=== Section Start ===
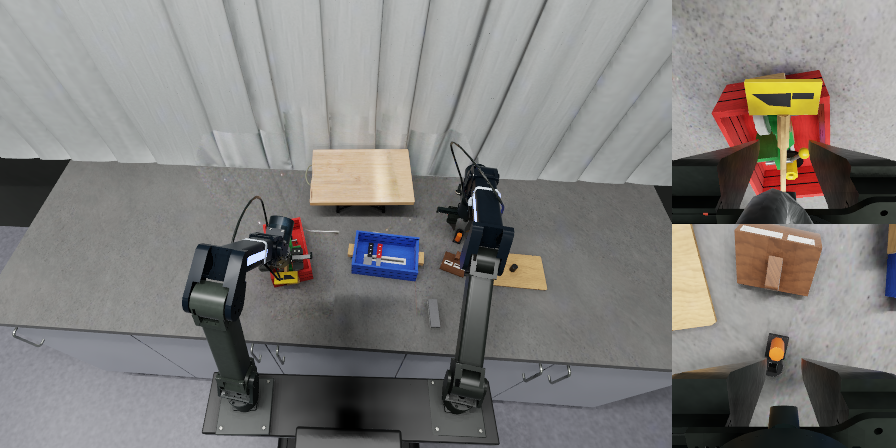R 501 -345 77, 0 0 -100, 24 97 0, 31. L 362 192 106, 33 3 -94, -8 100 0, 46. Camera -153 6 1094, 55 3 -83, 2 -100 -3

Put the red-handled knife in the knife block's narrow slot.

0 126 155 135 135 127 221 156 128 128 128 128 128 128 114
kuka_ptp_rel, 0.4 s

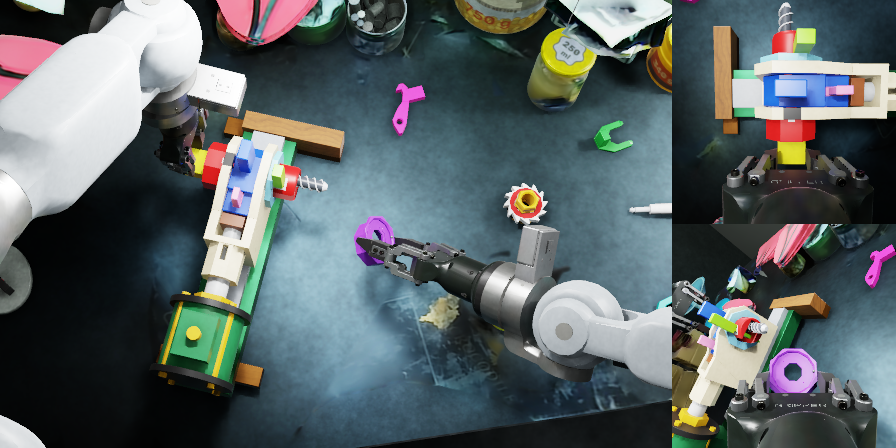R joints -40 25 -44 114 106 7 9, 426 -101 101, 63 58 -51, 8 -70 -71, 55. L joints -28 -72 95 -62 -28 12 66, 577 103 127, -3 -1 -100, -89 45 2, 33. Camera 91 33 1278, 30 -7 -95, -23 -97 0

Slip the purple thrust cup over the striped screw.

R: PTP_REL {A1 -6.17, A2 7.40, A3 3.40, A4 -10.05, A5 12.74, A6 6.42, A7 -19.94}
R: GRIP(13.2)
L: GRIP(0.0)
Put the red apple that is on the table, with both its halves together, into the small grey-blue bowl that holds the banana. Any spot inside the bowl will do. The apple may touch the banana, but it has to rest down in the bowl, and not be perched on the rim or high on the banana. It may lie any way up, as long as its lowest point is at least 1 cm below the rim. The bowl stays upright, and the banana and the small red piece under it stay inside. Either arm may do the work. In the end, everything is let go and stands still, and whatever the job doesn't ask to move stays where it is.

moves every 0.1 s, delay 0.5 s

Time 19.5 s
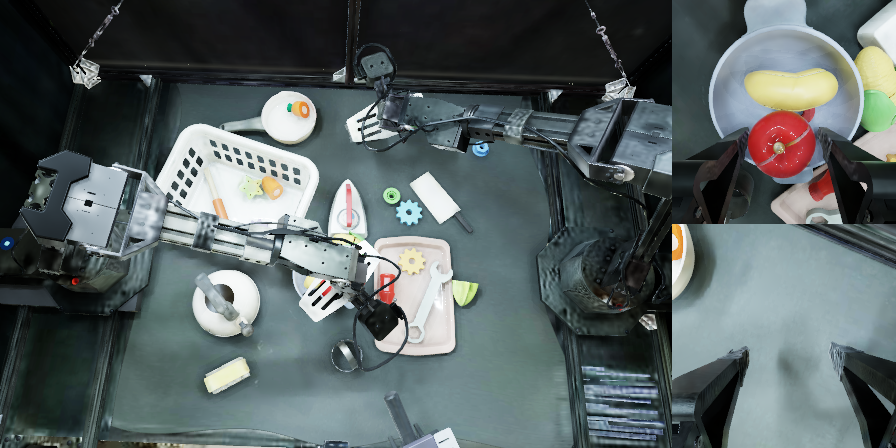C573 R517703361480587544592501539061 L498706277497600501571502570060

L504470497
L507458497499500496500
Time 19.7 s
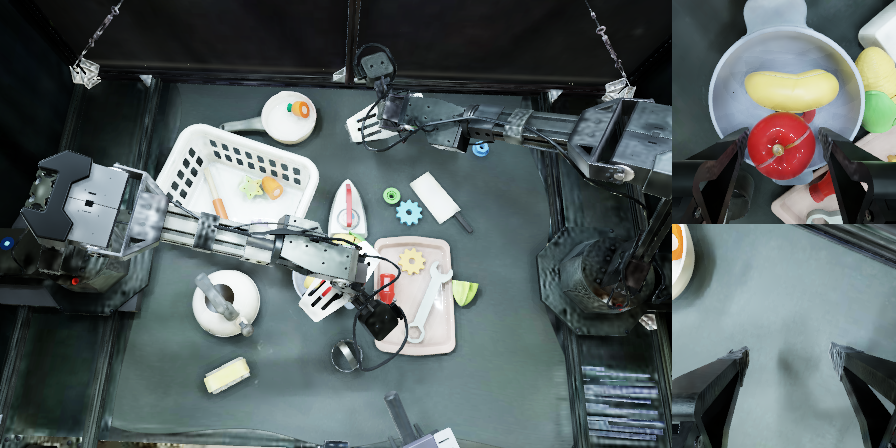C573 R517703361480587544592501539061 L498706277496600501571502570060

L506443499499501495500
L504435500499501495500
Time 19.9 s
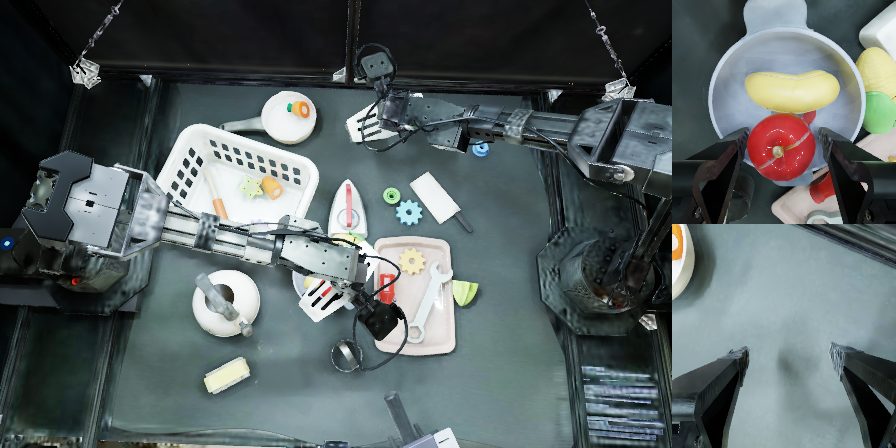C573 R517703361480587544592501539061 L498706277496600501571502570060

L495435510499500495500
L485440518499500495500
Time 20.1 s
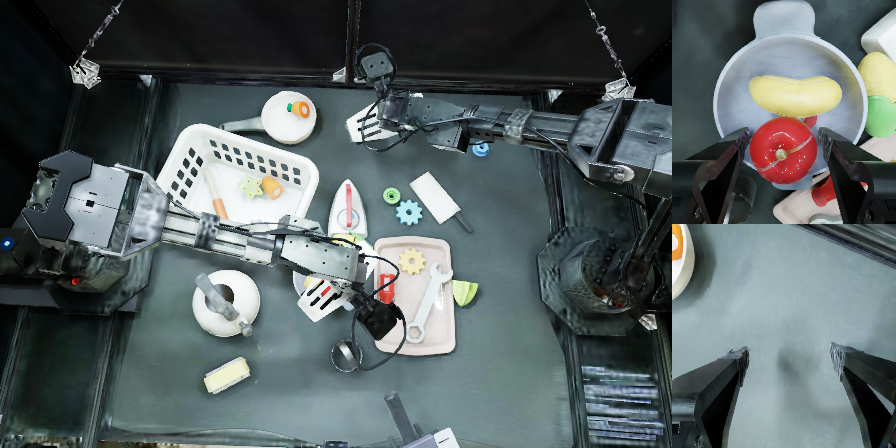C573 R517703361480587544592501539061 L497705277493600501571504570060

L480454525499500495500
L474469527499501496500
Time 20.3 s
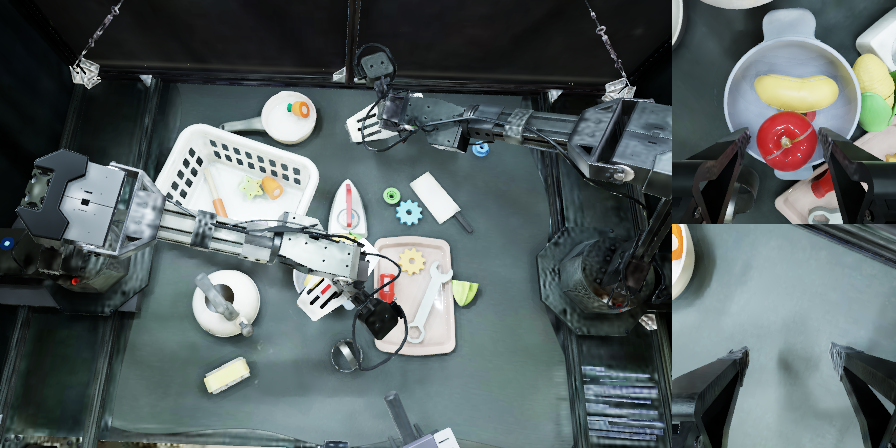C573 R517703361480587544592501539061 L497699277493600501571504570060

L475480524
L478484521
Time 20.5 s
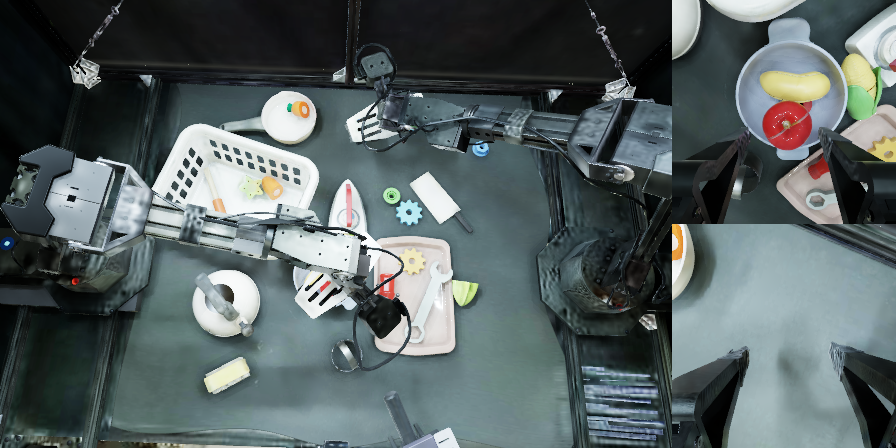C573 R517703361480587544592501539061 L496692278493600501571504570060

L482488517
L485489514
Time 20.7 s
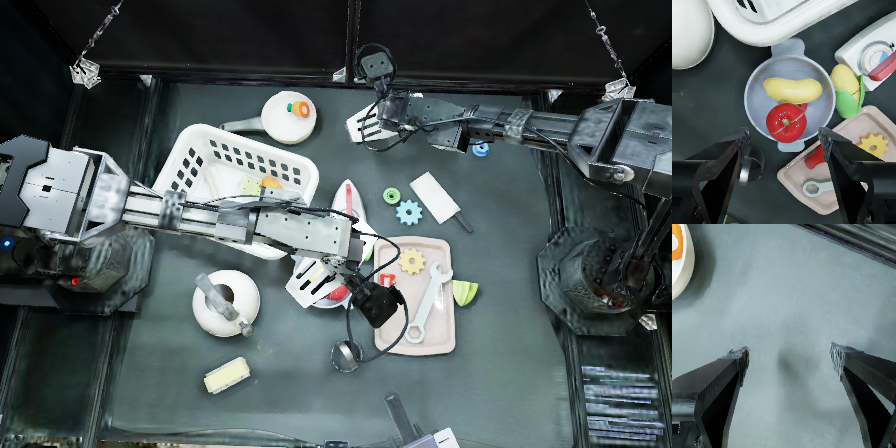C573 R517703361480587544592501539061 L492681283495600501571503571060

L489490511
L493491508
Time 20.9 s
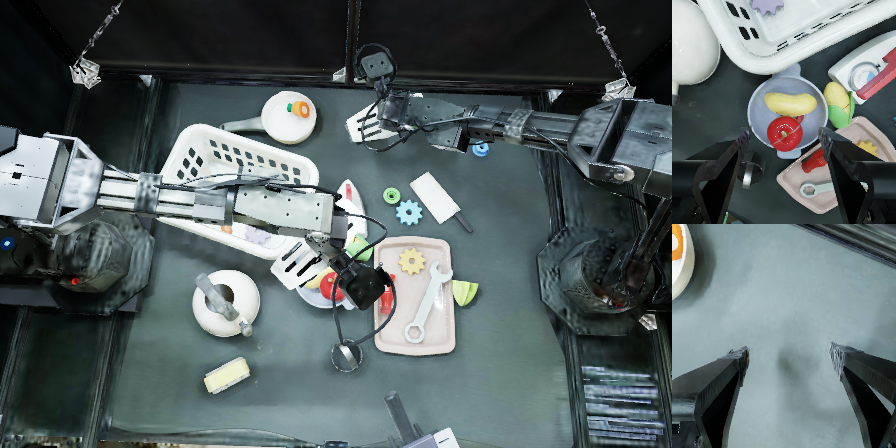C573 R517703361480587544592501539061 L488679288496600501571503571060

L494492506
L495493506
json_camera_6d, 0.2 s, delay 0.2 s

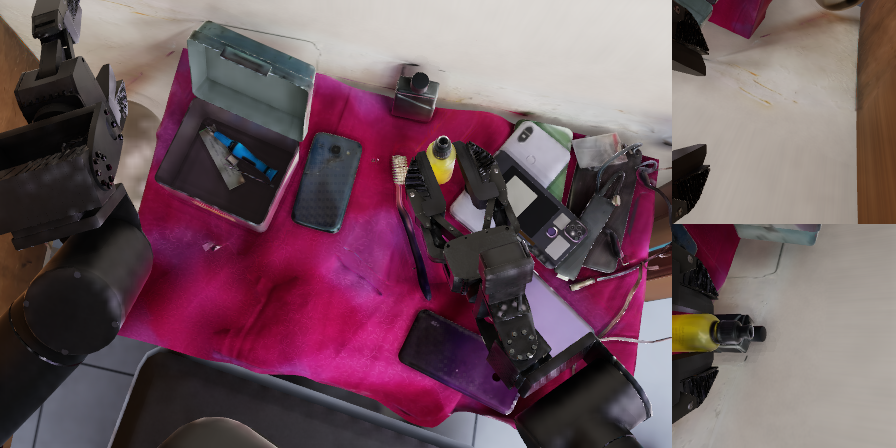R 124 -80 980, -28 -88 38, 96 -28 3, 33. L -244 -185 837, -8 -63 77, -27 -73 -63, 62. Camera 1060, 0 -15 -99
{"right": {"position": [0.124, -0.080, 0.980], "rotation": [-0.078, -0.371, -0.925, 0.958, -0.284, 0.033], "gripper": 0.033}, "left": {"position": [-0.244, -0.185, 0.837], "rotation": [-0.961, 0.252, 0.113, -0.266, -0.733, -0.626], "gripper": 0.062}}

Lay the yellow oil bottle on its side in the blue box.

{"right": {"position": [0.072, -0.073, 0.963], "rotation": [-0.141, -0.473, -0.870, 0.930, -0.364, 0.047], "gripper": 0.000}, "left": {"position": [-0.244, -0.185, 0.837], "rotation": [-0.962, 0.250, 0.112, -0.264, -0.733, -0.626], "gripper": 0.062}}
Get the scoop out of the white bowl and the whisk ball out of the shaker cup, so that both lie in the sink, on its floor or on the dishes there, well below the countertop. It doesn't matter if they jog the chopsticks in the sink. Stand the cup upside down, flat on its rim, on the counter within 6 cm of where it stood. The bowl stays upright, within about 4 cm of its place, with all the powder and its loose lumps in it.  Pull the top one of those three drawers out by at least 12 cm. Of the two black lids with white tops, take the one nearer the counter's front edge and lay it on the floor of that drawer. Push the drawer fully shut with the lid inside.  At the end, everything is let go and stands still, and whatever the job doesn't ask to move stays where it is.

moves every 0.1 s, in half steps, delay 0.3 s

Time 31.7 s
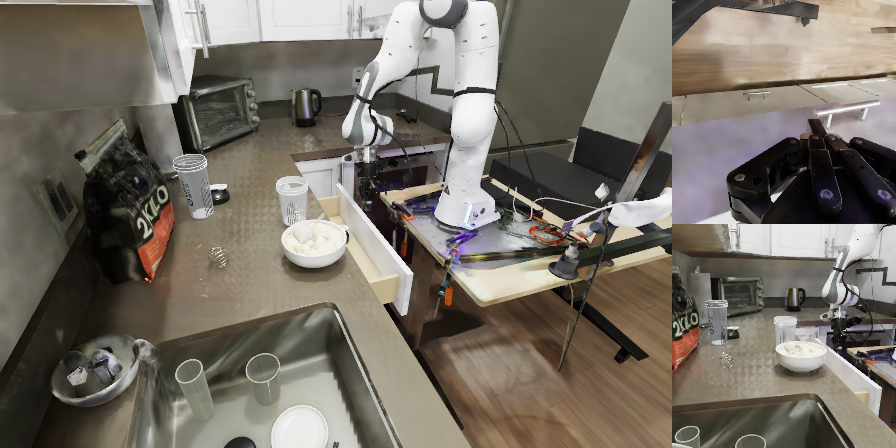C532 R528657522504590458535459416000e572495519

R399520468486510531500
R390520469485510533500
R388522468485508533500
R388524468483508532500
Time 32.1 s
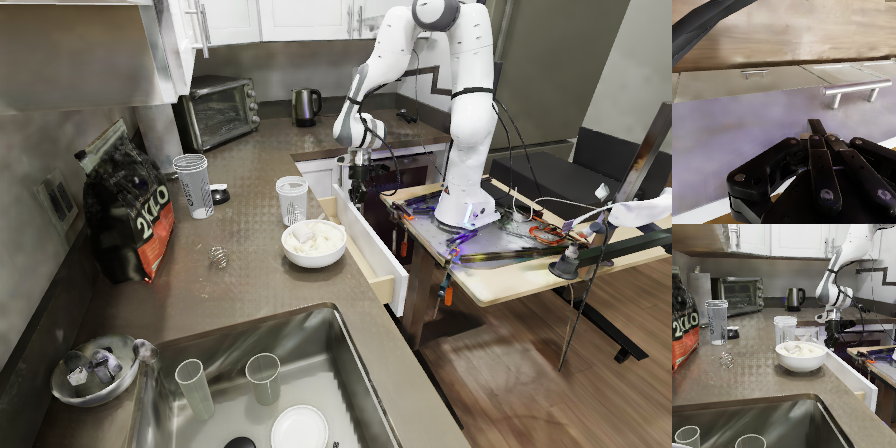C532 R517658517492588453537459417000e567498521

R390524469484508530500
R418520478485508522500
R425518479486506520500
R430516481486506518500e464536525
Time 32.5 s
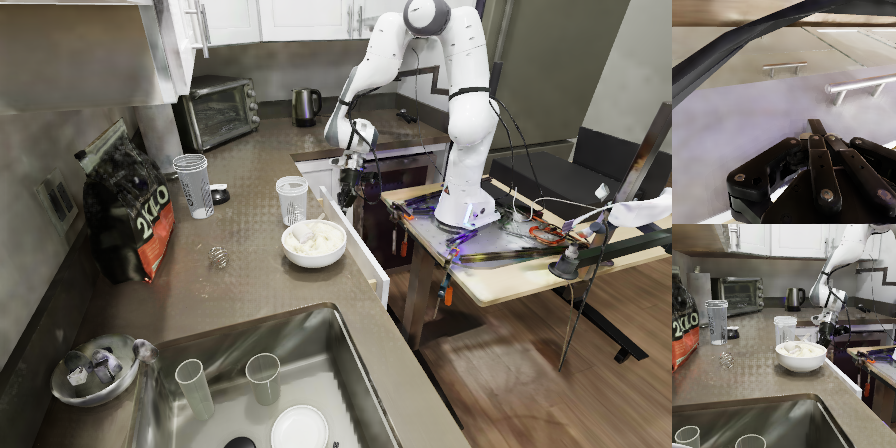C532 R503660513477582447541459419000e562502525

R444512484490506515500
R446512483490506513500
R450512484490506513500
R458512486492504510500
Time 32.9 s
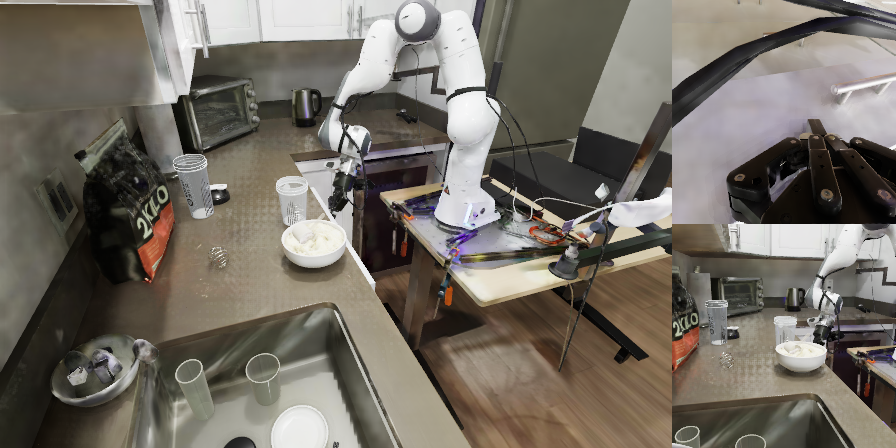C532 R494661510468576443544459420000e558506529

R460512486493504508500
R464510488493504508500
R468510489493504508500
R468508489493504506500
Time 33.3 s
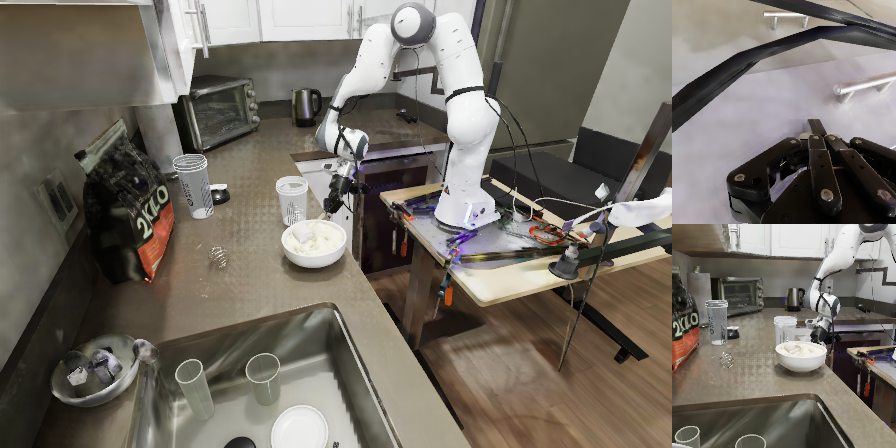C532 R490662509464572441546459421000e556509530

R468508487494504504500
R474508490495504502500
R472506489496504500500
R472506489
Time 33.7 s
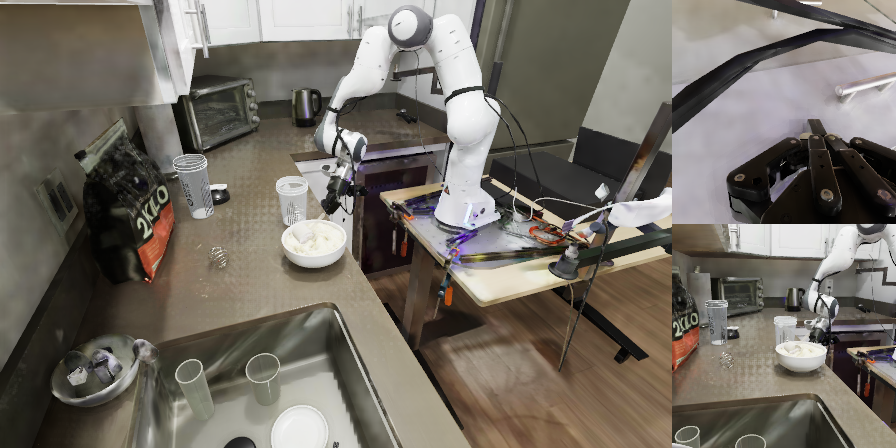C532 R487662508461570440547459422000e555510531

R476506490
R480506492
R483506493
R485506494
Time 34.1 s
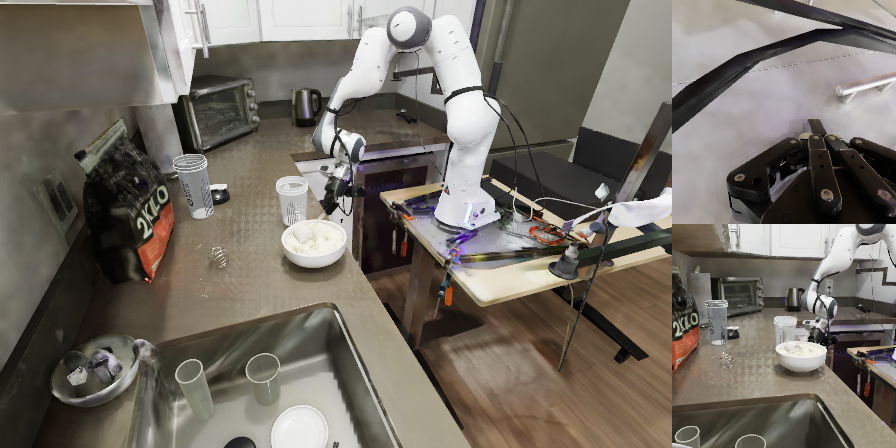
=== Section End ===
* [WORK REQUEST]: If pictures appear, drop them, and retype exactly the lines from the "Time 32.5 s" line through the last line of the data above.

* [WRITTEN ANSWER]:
Time 32.5 s
C532 R503660513477582447541459419000e562502525

R444512484490506515500
R446512483490506513500
R450512484490506513500
R458512486492504510500
Time 32.9 s
C532 R494661510468576443544459420000e558506529

R460512486493504508500
R464510488493504508500
R468510489493504508500
R468508489493504506500
Time 33.3 s
C532 R490662509464572441546459421000e556509530

R468508487494504504500
R474508490495504502500
R472506489496504500500
R472506489
Time 33.7 s
C532 R487662508461570440547459422000e555510531

R476506490
R480506492
R483506493
R485506494
Time 34.1 s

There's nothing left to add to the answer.